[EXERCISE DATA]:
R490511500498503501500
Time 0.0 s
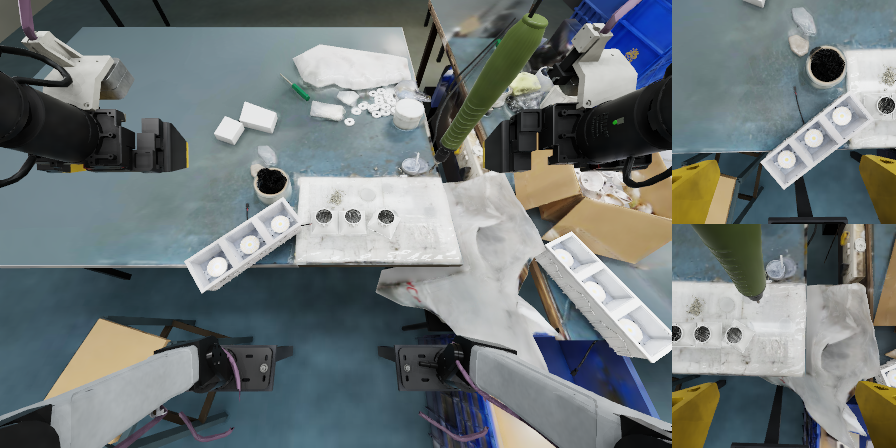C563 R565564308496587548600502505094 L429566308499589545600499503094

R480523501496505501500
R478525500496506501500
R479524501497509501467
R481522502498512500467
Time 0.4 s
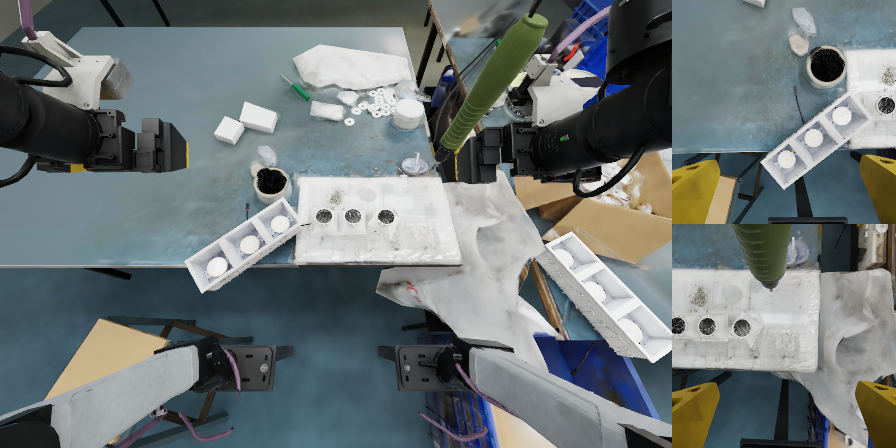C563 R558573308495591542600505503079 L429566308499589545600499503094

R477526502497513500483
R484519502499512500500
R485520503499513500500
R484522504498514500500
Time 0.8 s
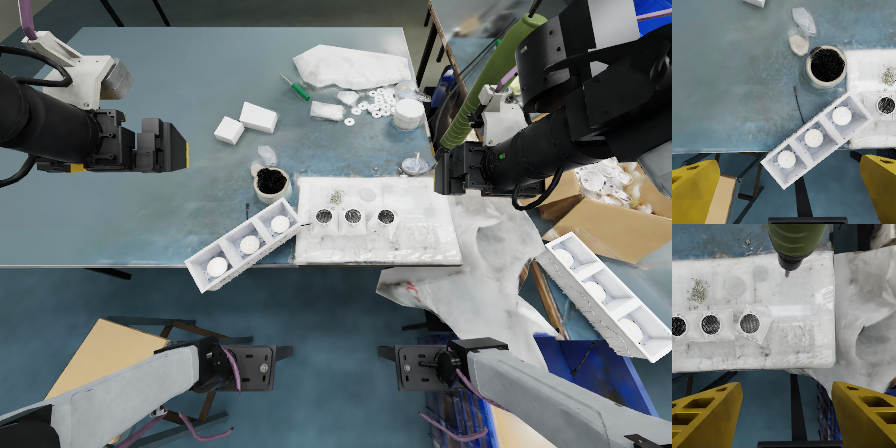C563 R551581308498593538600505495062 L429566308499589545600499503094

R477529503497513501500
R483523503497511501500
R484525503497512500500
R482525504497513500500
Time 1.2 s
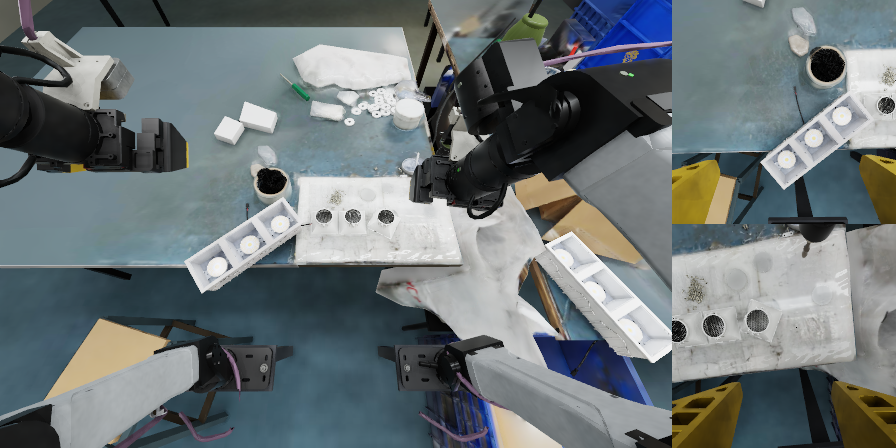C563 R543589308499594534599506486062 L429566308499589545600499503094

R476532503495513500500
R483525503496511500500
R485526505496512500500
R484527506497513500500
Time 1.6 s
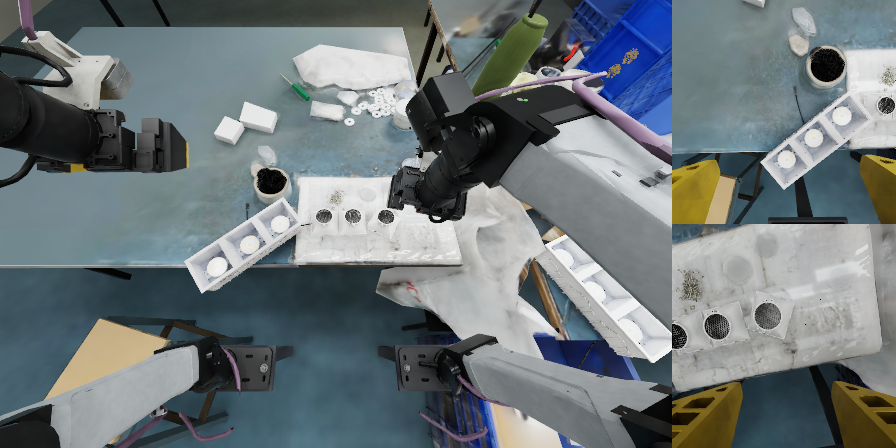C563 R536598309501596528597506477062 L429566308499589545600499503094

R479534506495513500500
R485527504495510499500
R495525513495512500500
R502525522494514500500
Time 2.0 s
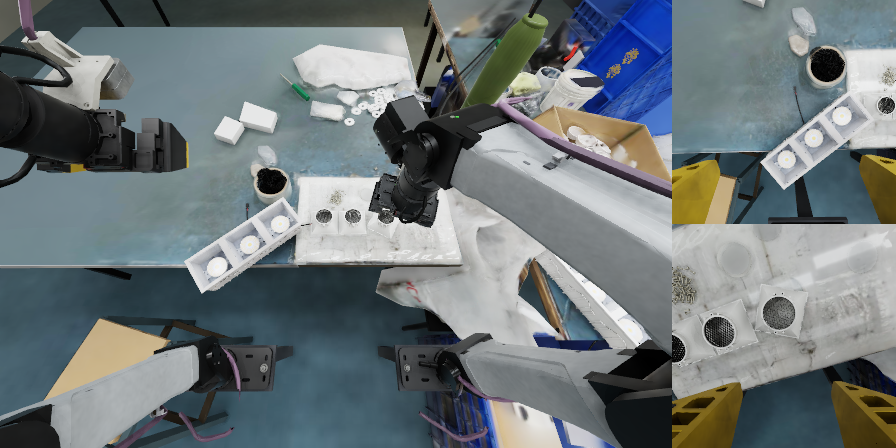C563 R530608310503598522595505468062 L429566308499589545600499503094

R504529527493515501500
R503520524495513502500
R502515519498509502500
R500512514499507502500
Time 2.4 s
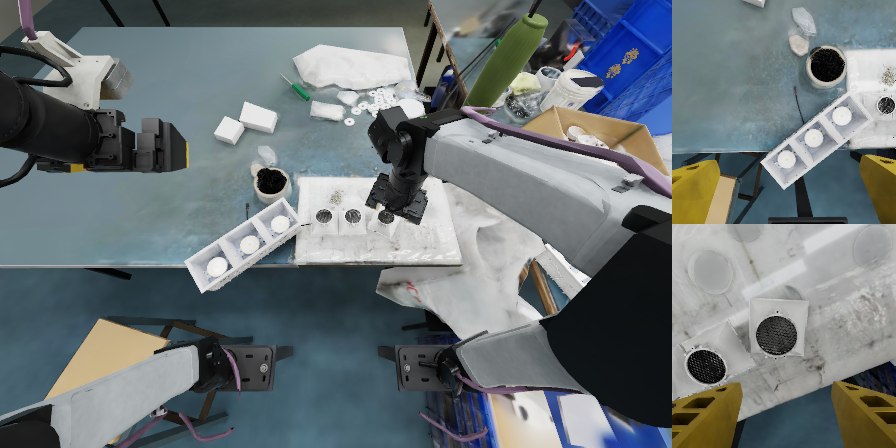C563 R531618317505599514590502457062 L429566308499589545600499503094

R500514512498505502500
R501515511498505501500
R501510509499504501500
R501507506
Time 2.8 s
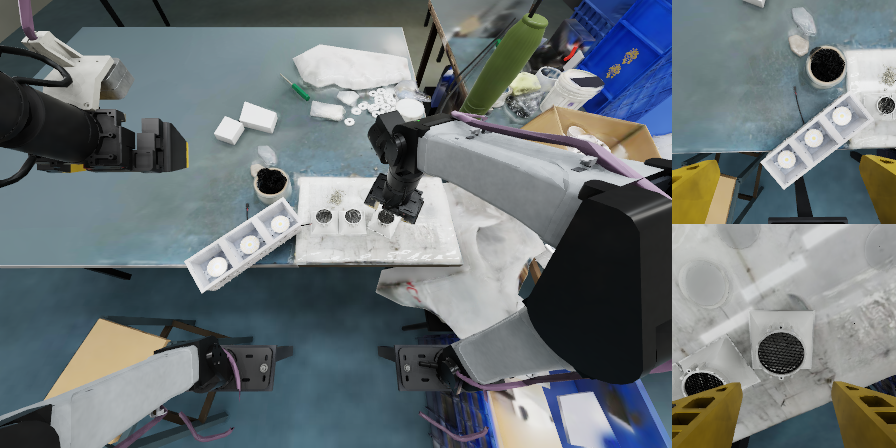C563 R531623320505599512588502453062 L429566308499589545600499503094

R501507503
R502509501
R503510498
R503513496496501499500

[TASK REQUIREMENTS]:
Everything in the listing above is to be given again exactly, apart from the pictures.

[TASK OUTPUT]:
R490511500498503501500
Time 0.0 s
C563 R565564308496587548600502505094 L429566308499589545600499503094

R480523501496505501500
R478525500496506501500
R479524501497509501467
R481522502498512500467
Time 0.4 s
C563 R558573308495591542600505503079 L429566308499589545600499503094

R477526502497513500483
R484519502499512500500
R485520503499513500500
R484522504498514500500
Time 0.8 s
C563 R551581308498593538600505495062 L429566308499589545600499503094

R477529503497513501500
R483523503497511501500
R484525503497512500500
R482525504497513500500
Time 1.2 s
C563 R543589308499594534599506486062 L429566308499589545600499503094

R476532503495513500500
R483525503496511500500
R485526505496512500500
R484527506497513500500
Time 1.6 s
C563 R536598309501596528597506477062 L429566308499589545600499503094

R479534506495513500500
R485527504495510499500
R495525513495512500500
R502525522494514500500
Time 2.0 s
C563 R530608310503598522595505468062 L429566308499589545600499503094

R504529527493515501500
R503520524495513502500
R502515519498509502500
R500512514499507502500
Time 2.4 s
C563 R531618317505599514590502457062 L429566308499589545600499503094

R500514512498505502500
R501515511498505501500
R501510509499504501500
R501507506
Time 2.8 s
C563 R531623320505599512588502453062 L429566308499589545600499503094

R501507503
R502509501
R503510498
R503513496496501499500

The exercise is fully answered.